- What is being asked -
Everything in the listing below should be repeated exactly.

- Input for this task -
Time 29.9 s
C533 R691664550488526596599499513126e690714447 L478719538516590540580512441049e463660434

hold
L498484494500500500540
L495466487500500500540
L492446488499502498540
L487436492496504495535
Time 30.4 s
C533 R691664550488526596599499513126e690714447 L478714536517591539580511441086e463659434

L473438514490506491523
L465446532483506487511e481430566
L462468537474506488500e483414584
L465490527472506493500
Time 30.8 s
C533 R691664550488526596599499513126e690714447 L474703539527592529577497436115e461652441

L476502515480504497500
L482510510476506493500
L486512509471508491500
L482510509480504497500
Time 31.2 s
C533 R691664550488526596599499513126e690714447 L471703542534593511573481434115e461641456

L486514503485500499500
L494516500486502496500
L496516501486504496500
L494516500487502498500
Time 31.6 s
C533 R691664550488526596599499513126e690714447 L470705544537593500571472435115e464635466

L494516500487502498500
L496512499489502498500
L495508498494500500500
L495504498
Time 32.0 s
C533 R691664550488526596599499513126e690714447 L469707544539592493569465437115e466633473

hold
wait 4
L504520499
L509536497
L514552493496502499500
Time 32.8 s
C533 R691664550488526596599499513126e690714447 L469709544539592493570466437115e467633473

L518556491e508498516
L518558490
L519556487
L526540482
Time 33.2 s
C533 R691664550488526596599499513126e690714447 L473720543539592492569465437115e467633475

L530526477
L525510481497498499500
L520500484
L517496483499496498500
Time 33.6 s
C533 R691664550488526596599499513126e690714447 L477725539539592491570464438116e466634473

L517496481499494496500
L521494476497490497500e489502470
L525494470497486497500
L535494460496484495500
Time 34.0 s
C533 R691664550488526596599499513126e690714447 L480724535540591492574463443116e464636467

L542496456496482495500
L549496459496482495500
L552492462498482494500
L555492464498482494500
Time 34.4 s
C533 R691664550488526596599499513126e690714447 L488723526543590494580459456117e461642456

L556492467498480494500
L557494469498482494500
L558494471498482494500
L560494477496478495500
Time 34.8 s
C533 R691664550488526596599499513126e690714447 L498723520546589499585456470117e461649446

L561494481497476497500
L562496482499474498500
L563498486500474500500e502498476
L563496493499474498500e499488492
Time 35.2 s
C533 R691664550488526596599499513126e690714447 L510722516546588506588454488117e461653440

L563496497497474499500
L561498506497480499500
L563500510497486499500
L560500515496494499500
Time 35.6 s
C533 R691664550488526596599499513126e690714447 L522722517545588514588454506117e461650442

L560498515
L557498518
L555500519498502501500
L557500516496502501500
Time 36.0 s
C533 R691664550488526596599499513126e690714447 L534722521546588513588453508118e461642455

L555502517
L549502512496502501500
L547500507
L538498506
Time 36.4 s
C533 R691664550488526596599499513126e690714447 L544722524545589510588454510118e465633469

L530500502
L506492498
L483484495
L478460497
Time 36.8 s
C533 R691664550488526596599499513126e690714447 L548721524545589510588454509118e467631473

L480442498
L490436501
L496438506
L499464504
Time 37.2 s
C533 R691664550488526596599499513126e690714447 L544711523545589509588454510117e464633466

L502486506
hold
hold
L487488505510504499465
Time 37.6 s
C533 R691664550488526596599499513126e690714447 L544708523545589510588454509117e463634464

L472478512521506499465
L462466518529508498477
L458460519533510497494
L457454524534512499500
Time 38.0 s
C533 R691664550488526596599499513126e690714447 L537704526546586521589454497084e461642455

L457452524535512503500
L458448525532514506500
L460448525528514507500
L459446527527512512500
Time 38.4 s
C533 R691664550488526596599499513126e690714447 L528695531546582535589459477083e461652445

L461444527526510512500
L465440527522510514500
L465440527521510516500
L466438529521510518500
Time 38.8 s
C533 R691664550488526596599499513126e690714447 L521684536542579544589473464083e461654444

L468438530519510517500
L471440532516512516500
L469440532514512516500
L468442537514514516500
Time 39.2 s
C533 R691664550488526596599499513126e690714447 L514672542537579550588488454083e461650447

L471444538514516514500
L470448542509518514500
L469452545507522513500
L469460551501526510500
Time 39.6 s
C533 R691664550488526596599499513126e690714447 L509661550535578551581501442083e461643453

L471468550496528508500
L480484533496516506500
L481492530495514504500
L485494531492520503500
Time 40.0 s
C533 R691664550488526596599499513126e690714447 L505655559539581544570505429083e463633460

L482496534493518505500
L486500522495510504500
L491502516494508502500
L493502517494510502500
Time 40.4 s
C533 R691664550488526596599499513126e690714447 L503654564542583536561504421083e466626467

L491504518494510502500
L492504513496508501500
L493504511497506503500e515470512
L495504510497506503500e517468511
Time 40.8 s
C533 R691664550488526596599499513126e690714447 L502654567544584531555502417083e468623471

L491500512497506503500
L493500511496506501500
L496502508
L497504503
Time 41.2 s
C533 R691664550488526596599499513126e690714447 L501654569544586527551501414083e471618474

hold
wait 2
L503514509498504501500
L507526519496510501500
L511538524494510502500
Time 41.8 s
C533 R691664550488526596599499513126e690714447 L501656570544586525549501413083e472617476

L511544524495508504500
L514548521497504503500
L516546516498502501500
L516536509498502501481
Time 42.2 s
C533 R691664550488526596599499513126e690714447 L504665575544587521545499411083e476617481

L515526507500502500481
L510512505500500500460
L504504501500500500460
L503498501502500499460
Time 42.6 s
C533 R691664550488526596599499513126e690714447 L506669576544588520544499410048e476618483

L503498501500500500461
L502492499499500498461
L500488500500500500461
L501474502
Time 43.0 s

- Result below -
Time 29.9 s
C533 R691664550488526596599499513126e690714447 L478719538516590540580512441049e463660434

hold
L498484494500500500540
L495466487500500500540
L492446488499502498540
L487436492496504495535
Time 30.4 s
C533 R691664550488526596599499513126e690714447 L478714536517591539580511441086e463659434

L473438514490506491523
L465446532483506487511e481430566
L462468537474506488500e483414584
L465490527472506493500
Time 30.8 s
C533 R691664550488526596599499513126e690714447 L474703539527592529577497436115e461652441

L476502515480504497500
L482510510476506493500
L486512509471508491500
L482510509480504497500
Time 31.2 s
C533 R691664550488526596599499513126e690714447 L471703542534593511573481434115e461641456

L486514503485500499500
L494516500486502496500
L496516501486504496500
L494516500487502498500
Time 31.6 s
C533 R691664550488526596599499513126e690714447 L470705544537593500571472435115e464635466

L494516500487502498500
L496512499489502498500
L495508498494500500500
L495504498
Time 32.0 s
C533 R691664550488526596599499513126e690714447 L469707544539592493569465437115e466633473

hold
wait 4
L504520499
L509536497
L514552493496502499500
Time 32.8 s
C533 R691664550488526596599499513126e690714447 L469709544539592493570466437115e467633473

L518556491e508498516
L518558490
L519556487
L526540482
Time 33.2 s
C533 R691664550488526596599499513126e690714447 L473720543539592492569465437115e467633475

L530526477
L525510481497498499500
L520500484
L517496483499496498500
Time 33.6 s
C533 R691664550488526596599499513126e690714447 L477725539539592491570464438116e466634473

L517496481499494496500
L521494476497490497500e489502470
L525494470497486497500
L535494460496484495500
Time 34.0 s
C533 R691664550488526596599499513126e690714447 L480724535540591492574463443116e464636467

L542496456496482495500
L549496459496482495500
L552492462498482494500
L555492464498482494500
Time 34.4 s
C533 R691664550488526596599499513126e690714447 L488723526543590494580459456117e461642456

L556492467498480494500
L557494469498482494500
L558494471498482494500
L560494477496478495500
Time 34.8 s
C533 R691664550488526596599499513126e690714447 L498723520546589499585456470117e461649446

L561494481497476497500
L562496482499474498500
L563498486500474500500e502498476
L563496493499474498500e499488492
Time 35.2 s
C533 R691664550488526596599499513126e690714447 L510722516546588506588454488117e461653440

L563496497497474499500
L561498506497480499500
L563500510497486499500
L560500515496494499500
Time 35.6 s
C533 R691664550488526596599499513126e690714447 L522722517545588514588454506117e461650442

L560498515
L557498518
L555500519498502501500
L557500516496502501500
Time 36.0 s
C533 R691664550488526596599499513126e690714447 L534722521546588513588453508118e461642455

L555502517
L549502512496502501500
L547500507
L538498506
Time 36.4 s
C533 R691664550488526596599499513126e690714447 L544722524545589510588454510118e465633469

L530500502
L506492498
L483484495
L478460497
Time 36.8 s
C533 R691664550488526596599499513126e690714447 L548721524545589510588454509118e467631473

L480442498
L490436501
L496438506
L499464504
Time 37.2 s
C533 R691664550488526596599499513126e690714447 L544711523545589509588454510117e464633466

L502486506
hold
hold
L487488505510504499465
Time 37.6 s
C533 R691664550488526596599499513126e690714447 L544708523545589510588454509117e463634464

L472478512521506499465
L462466518529508498477
L458460519533510497494
L457454524534512499500
Time 38.0 s
C533 R691664550488526596599499513126e690714447 L537704526546586521589454497084e461642455

L457452524535512503500
L458448525532514506500
L460448525528514507500
L459446527527512512500
Time 38.4 s
C533 R691664550488526596599499513126e690714447 L528695531546582535589459477083e461652445

L461444527526510512500
L465440527522510514500
L465440527521510516500
L466438529521510518500
Time 38.8 s
C533 R691664550488526596599499513126e690714447 L521684536542579544589473464083e461654444

L468438530519510517500
L471440532516512516500
L469440532514512516500
L468442537514514516500
Time 39.2 s
C533 R691664550488526596599499513126e690714447 L514672542537579550588488454083e461650447

L471444538514516514500
L470448542509518514500
L469452545507522513500
L469460551501526510500
Time 39.6 s
C533 R691664550488526596599499513126e690714447 L509661550535578551581501442083e461643453

L471468550496528508500
L480484533496516506500
L481492530495514504500
L485494531492520503500
Time 40.0 s
C533 R691664550488526596599499513126e690714447 L505655559539581544570505429083e463633460

L482496534493518505500
L486500522495510504500
L491502516494508502500
L493502517494510502500
Time 40.4 s
C533 R691664550488526596599499513126e690714447 L503654564542583536561504421083e466626467

L491504518494510502500
L492504513496508501500
L493504511497506503500e515470512
L495504510497506503500e517468511
Time 40.8 s
C533 R691664550488526596599499513126e690714447 L502654567544584531555502417083e468623471

L491500512497506503500
L493500511496506501500
L496502508
L497504503
Time 41.2 s
C533 R691664550488526596599499513126e690714447 L501654569544586527551501414083e471618474

hold
wait 2
L503514509498504501500
L507526519496510501500
L511538524494510502500
Time 41.8 s
C533 R691664550488526596599499513126e690714447 L501656570544586525549501413083e472617476

L511544524495508504500
L514548521497504503500
L516546516498502501500
L516536509498502501481
Time 42.2 s
C533 R691664550488526596599499513126e690714447 L504665575544587521545499411083e476617481

L515526507500502500481
L510512505500500500460
L504504501500500500460
L503498501502500499460
Time 42.6 s
C533 R691664550488526596599499513126e690714447 L506669576544588520544499410048e476618483

L503498501500500500461
L502492499499500498461
L500488500500500500461
L501474502
Time 43.0 s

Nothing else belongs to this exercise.